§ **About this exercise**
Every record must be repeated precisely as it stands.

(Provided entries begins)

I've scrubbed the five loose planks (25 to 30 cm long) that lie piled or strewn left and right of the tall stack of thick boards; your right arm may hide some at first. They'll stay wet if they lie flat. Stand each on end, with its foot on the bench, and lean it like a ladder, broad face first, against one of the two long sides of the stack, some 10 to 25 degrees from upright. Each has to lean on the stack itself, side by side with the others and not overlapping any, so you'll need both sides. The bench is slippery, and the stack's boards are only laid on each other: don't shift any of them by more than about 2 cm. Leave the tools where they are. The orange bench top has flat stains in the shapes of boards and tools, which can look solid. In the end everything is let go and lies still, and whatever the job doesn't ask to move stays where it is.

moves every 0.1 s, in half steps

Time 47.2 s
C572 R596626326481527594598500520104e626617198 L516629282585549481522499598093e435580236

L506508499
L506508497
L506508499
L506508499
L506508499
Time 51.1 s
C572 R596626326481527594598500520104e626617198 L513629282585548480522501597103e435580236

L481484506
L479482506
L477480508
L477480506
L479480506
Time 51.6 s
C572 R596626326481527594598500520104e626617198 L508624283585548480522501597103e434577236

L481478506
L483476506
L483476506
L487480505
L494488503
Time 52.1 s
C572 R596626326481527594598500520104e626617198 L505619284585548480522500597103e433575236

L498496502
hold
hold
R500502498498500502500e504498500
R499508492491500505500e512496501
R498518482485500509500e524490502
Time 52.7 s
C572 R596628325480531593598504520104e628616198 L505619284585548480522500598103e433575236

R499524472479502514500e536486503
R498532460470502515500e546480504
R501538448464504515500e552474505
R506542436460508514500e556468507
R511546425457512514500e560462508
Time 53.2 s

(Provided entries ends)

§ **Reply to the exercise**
I've scrubbed the five loose planks (25 to 30 cm long) that lie piled or strewn left and right of the tall stack of thick boards; your right arm may hide some at first. They'll stay wet if they lie flat. Stand each on end, with its foot on the bench, and lean it like a ladder, broad face first, against one of the two long sides of the stack, some 10 to 25 degrees from upright. Each has to lean on the stack itself, side by side with the others and not overlapping any, so you'll need both sides. The bench is slippery, and the stack's boards are only laid on each other: don't shift any of them by more than about 2 cm. Leave the tools where they are. The orange bench top has flat stains in the shapes of boards and tools, which can look solid. In the end everything is let go and lies still, and whatever the job doesn't ask to move stays where it is.

moves every 0.1 s, in half steps

Time 47.2 s
C572 R596626326481527594598500520104e626617198 L516629282585549481522499598093e435580236

L506508499
L506508497
L506508499
L506508499
L506508499
Time 51.1 s
C572 R596626326481527594598500520104e626617198 L513629282585548480522501597103e435580236

L481484506
L479482506
L477480508
L477480506
L479480506
Time 51.6 s
C572 R596626326481527594598500520104e626617198 L508624283585548480522501597103e434577236

L481478506
L483476506
L483476506
L487480505
L494488503
Time 52.1 s
C572 R596626326481527594598500520104e626617198 L505619284585548480522500597103e433575236

L498496502
hold
hold
R500502498498500502500e504498500
R499508492491500505500e512496501
R498518482485500509500e524490502
Time 52.7 s
C572 R596628325480531593598504520104e628616198 L505619284585548480522500598103e433575236

R499524472479502514500e536486503
R498532460470502515500e546480504
R501538448464504515500e552474505
R506542436460508514500e556468507
R511546425457512514500e560462508
Time 53.2 s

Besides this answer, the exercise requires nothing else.